Dear Sue: Forever Wallflower
I’m trying to figure out if I should keep pursuing this guy I’ve had a crush on for a while. I took him to one of my sorority date events, but I can’t tell if he is into me or not. I think he’s really cute and he’s stayed the night a few times, but I’m always the one to contact him, and even when I do he takes forever to respond. His friends say he’s just a really shy guy and never uses social media, but I can’t help but wonder if he just isn’t trying because he just doesn’t like me. I’m not one to give up, typically, but I also don’t want to seem obsessed. Should I keep trying to break his awkward and shy walls or just give up entirely?
I’m going to start this off harsh and I apologize. But, to quote the famous book, and maybe the answer to your question is that maybe “he’s just not that into you.”
Which, as a person who faces rejection often, really sucks. I get it. But it happens.
Not all guys are going to want to run off into the sunset hand-in-hand with you. Just like how you don’t want to date every guy that is into you. He may be too nice to flat out reject you, but if you have to chase after him, then I can tell you from experience that it’s not a race you’re going to come in first.

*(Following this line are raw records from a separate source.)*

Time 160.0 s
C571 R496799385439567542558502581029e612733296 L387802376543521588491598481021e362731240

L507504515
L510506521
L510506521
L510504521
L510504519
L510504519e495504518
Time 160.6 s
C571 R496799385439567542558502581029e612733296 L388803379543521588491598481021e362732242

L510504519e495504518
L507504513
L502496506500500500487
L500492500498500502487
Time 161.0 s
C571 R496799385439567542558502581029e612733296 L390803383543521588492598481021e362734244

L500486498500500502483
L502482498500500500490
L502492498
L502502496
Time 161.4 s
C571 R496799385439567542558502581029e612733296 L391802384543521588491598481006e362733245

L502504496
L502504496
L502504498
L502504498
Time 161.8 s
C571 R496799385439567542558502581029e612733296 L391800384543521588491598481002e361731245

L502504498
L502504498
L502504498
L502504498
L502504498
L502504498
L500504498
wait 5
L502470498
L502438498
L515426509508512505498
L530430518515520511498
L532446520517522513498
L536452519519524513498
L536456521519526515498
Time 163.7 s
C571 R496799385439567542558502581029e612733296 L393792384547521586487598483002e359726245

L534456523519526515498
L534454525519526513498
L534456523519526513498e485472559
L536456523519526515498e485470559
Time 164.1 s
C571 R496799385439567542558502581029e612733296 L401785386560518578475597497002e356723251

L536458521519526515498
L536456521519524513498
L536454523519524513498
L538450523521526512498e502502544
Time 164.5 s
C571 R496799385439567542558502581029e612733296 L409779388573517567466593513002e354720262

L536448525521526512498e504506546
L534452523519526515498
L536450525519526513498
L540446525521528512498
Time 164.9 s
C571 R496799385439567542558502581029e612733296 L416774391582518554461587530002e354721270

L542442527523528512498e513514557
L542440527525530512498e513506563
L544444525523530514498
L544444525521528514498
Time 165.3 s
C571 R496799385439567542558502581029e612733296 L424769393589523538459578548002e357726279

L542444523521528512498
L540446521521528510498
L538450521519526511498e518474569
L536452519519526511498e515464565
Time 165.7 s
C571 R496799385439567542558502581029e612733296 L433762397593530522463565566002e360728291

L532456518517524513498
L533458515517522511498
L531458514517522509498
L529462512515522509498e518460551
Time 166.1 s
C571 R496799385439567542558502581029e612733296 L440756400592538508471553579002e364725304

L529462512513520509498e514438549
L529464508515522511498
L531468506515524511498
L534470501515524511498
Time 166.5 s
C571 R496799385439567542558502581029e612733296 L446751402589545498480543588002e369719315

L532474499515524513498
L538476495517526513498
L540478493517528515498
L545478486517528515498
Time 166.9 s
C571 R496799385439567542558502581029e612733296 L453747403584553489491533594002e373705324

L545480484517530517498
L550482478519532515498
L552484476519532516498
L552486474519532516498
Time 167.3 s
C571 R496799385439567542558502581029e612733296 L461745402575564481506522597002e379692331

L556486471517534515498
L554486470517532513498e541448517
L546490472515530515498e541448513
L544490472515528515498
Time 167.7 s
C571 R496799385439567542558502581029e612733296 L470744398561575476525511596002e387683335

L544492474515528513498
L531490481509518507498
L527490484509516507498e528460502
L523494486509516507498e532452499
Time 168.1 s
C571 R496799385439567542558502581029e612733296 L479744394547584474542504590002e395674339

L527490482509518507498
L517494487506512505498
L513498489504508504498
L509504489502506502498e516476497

While his friends say that it is just because he is shy and awkward, that doesn’t really matter because it is just an excuse for his insensitive behavior. If that is the case, though, and he does have feelings for you, do you really want to date someone who is too awkward to text you first? The answer should be no.
This is the time in your life where you can be picky about whom you invest your emotions into because even though one person may not work out, there’s another one right around the corner. While I’m not saying that you should make the guy chase you, there needs to be effort put in from both sides. I see people settling all the time in a relationship that doesn’t actually make them happy because they’re putting in all of the effort.
There should be a sense of friendship and fun in a relationship that comes naturally. If having a conversation with him already feels like pulling teeth, then I would say forget about him. He isn’t the one for you.
Besides, relationships are best when they aren’t forced. Just because you are lonely, doesn’t mean that you should jump at the first person thrown at you. Wait it out and be cool. Someone will come along that tickles your fancy and responds to your texts. I promise.